И опять: Алуфьев произнес эти слова, потому что знал их уместность в подобном разговоре. Но тон его голоса был небрежен и даже пренебрежителен, он говорил, шевеля пальцами, как будто отбрасывая ими людей, которые преувеличивают.

– Я был приглашен в прошлом месяце в Совет национальностей на одно из заседаний, знаешь, они теперь устраивают такие заседания в разных министерствах и приглашают широкий круг, гм, видных интеллигентов и специалистов, чтобы прокрутить различные модели общественного уклада… – начал Кочев.

– Да, да, я слыхал, я знаю, – живо отозвался Алуфьев. – Слушай, но это ведь новое!

– Да… Собрание было как раз по национальному вопросу, поэтому меня и позвали, ведь я, гм, тоже ведь своего рода болгаро-еврейский представитель, кроме того, что я у них считаюсь, гм, специалистом.
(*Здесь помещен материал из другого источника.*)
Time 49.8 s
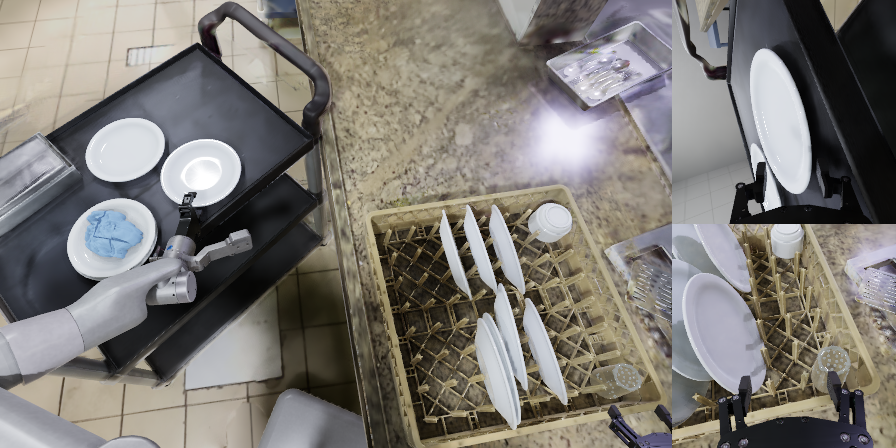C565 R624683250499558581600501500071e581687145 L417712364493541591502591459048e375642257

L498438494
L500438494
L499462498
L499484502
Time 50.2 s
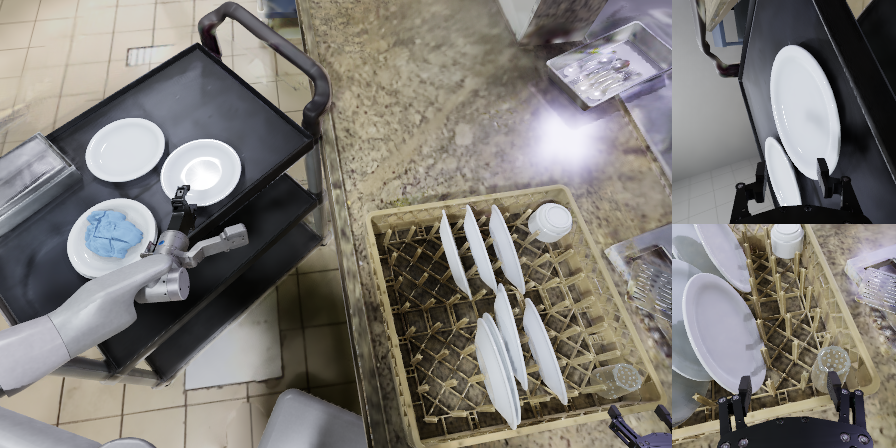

Печатать не печатают, но специалист, – добавил он саркастически. – Так вот, там каждый говорил о своих обидах и выдвигал требования, только один цыган ничего не просил, такой беззаботный и прекрасный малый, а чего, говорит, мне надо? Вот и я так выступил.
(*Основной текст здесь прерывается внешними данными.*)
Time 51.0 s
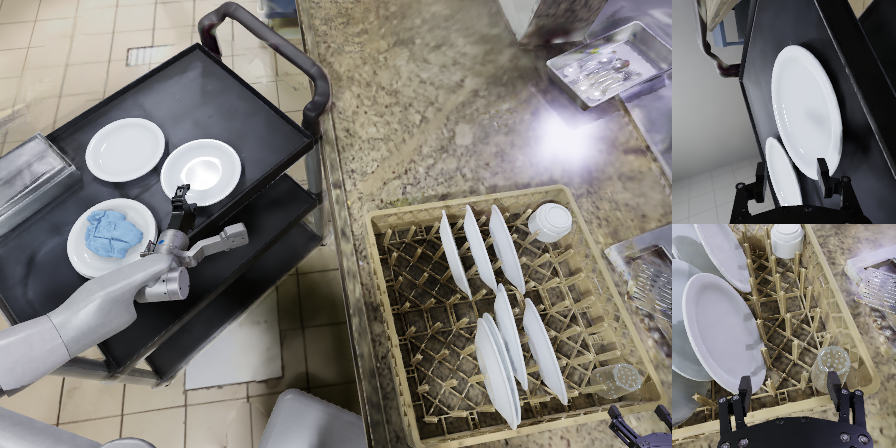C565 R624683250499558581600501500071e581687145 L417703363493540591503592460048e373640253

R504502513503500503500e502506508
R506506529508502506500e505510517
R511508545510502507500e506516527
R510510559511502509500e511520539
– Вообще говоря, – сказал Алуфьев, – все можно без особого труда просчитать, кому будет хуже, кому лучше.

– Кто выиграет, кто проиграет, – значительно кивнул, соглашаясь, Кочев.

И, говоря так, оба опять ощутили приятное чувство от приближения неизвестного, но не так трудно просчитываемого будущего. Для Кочева тут было захватывающее ожидание того, какой это произведет эффект, когда его труды переведут на иностранные языки, и одряхлевшая европейская культура в очередной раз признает силу русской культуры, удивится и покорится ей. Для Алуфьева же тут не было каких-то собственных честолюбивых надежд, зато были надежды на то, как на месте советской России устроится, наконец, Россия нормальная, что-то такое, что складывалось в начале века, но было прервано большевиками. У него даже не было определенных предпочтений, ужаться ли России, или остаться в прежних границах, он не мечтал о монархии, его неопределенный консерватизм не простирался так далеко. Но и о возможности западной демократии он тоже не думал, потому что как почвенник привык неодобрительно относиться к русским прогрессистам девятнадцатого века, всем этим Чернышевским, Добролюбовым, Писаревым: двадцатый век слишком ясно показал, каков вышел в России результат того, что они пропагандировали, то есть кто оказался прав, консерваторы или либералы. Именно понимание задним числом пророчеств Достоевского или предостережений таких умных людей, как Леонтьев и Розанов, выстраданность этого понимания на собственном историческом опыте придавали людям наподобие Алуфьева особенную уверенность в том, что им известна истина.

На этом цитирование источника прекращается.